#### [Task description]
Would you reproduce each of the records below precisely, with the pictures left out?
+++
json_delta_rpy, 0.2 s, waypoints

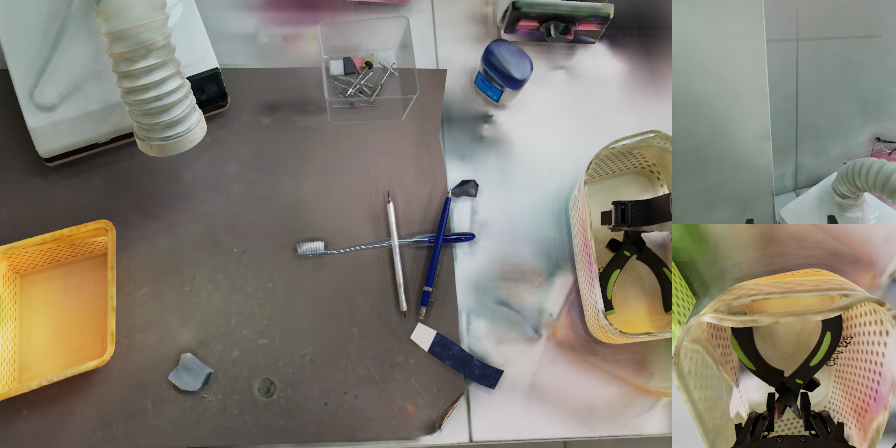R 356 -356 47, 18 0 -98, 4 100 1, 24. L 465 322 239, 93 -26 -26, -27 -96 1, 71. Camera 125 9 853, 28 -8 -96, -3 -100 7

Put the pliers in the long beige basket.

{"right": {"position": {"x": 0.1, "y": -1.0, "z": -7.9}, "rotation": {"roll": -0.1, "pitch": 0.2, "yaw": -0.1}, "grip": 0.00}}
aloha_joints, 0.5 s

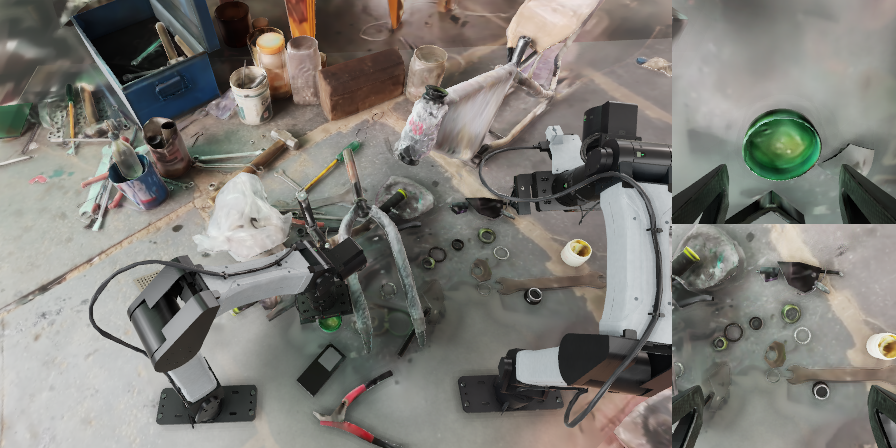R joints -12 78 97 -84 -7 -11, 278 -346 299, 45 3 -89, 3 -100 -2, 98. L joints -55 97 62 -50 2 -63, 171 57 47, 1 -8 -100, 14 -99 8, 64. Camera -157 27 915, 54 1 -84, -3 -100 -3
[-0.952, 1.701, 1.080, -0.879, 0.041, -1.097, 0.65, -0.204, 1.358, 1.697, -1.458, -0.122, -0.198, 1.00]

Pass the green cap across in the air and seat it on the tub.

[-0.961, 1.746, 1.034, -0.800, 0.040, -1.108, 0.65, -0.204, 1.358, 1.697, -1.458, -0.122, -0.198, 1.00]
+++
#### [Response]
json_delta_rpy, 0.2 s, waypoints

R 356 -356 47, 18 0 -98, 4 100 1, 24. L 465 322 239, 93 -26 -26, -27 -96 1, 71. Camera 125 9 853, 28 -8 -96, -3 -100 7

Put the pliers in the long beige basket.

{"right": {"position": {"x": 0.1, "y": -1.0, "z": -7.9}, "rotation": {"roll": -0.1, "pitch": 0.2, "yaw": -0.1}, "grip": 0.00}}
aloha_joints, 0.5 s

R joints -12 78 97 -84 -7 -11, 278 -346 299, 45 3 -89, 3 -100 -2, 98. L joints -55 97 62 -50 2 -63, 171 57 47, 1 -8 -100, 14 -99 8, 64. Camera -157 27 915, 54 1 -84, -3 -100 -3
[-0.952, 1.701, 1.080, -0.879, 0.041, -1.097, 0.65, -0.204, 1.358, 1.697, -1.458, -0.122, -0.198, 1.00]

Pass the green cap across in the air and seat it on the tub.

[-0.961, 1.746, 1.034, -0.800, 0.040, -1.108, 0.65, -0.204, 1.358, 1.697, -1.458, -0.122, -0.198, 1.00]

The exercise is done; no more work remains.